I honestly do not know what to do anymore, I am a 21 year old male and I have told my story before, I grew up in care homes, moving around very often being fostered, then got adopted, put back in care, lost of trouble with the police, and a good few horrible horrible women in my life, been screwed over by many and had many of tough times, dad use to leave me on my own coping with people trying to break in, fighting at school and problems there, being homeless more times than I care to remember, man if I could explain everything in my life I could write 10 fucking books! I don't even know how I am still standing but life is a fight I guess!!!!
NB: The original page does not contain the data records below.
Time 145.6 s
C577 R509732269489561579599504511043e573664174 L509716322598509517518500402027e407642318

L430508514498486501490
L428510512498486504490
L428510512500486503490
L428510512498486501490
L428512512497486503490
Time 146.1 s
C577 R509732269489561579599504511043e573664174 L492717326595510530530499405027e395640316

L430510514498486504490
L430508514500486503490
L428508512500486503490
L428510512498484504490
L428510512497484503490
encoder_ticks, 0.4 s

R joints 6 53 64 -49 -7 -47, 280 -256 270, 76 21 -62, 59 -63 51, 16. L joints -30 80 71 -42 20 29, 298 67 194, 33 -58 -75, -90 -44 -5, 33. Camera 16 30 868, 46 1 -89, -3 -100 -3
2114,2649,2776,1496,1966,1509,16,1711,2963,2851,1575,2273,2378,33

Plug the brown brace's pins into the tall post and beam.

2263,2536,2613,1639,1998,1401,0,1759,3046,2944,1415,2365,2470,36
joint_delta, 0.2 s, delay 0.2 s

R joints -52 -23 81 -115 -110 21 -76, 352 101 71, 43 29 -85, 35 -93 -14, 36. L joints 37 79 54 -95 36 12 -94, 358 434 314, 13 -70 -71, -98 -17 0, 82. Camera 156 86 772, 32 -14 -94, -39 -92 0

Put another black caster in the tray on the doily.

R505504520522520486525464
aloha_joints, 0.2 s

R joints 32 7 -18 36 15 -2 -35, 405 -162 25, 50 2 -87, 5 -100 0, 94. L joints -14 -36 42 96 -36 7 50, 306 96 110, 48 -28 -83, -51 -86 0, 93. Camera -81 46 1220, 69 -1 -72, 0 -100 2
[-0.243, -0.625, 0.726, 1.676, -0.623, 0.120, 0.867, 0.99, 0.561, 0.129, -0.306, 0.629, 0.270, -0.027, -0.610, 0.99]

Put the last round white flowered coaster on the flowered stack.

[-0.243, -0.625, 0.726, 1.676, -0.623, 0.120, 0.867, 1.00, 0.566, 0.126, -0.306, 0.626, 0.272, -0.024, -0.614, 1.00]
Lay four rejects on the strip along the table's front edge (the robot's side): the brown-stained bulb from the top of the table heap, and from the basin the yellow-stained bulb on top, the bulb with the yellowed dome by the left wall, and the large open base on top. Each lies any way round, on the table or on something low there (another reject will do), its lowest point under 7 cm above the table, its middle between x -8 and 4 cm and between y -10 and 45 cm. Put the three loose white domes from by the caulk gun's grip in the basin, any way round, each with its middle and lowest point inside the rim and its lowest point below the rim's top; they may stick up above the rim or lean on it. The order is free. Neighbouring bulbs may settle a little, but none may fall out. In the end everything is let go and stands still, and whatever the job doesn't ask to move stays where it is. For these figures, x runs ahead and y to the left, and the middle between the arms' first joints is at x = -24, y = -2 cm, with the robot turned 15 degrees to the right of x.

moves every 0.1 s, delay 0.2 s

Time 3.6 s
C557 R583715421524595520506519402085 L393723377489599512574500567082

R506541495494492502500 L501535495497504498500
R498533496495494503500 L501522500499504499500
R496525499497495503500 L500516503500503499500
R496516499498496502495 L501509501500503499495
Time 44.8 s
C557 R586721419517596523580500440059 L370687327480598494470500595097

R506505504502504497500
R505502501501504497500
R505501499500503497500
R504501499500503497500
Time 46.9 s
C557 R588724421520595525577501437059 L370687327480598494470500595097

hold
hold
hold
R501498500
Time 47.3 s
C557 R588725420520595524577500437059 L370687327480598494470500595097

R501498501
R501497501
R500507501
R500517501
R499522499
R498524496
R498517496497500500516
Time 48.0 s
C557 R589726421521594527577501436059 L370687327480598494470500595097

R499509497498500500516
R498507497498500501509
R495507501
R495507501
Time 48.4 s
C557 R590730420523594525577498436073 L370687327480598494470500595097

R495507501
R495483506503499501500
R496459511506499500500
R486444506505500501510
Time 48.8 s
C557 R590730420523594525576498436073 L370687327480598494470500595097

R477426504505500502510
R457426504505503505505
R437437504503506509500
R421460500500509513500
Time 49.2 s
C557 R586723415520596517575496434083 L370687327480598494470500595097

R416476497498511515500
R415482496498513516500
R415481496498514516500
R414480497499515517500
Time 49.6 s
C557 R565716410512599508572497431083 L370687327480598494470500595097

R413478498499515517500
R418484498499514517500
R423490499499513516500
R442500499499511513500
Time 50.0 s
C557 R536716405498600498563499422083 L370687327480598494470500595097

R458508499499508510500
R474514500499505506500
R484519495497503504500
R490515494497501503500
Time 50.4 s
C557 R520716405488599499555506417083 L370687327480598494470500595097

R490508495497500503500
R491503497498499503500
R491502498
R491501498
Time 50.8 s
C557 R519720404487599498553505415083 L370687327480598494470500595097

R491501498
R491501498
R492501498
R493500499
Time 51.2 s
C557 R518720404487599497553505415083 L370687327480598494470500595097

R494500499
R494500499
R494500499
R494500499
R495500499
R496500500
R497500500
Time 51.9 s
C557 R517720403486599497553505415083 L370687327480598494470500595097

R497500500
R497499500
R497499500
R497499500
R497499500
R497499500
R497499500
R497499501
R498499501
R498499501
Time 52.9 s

I manage to master my anxiety and attacks for almost 3 years, and recently it has been a slow and long painful walk.

I do a lot of work on the computer so I am always at it, rarely out and lately my thoughts of death have been coming back, I have the most amazing woman ever now and I am settled, good flat, money is fine, business doing well, nothing except my own mind is causing a problem.

It started with thinking about dying and how scary it is, and it went from there and the last 2 weeks have been hell, I have had to sleep on the sofa to feel safer, I don't feel safe in bed I feel like I will not wake up, some times over 48 hours I Had 3 and 4 hours sleep my body could literally not take it anymore I felt like passing out, yet I was so worked up scared and emotional I just wouldnt go to sleep no way

Then I have been very stressed with business expanding, work being demanding, life in itself and everything maybe I am stressed I could not say, but I work a full time job from home and run a business have our own place etc
So far it has been, stomach cancer, colon cancer?, collapsed bowel, brain tumor, heart attack, throat cancer, lung cancer, neck cancer and anything else I can think of.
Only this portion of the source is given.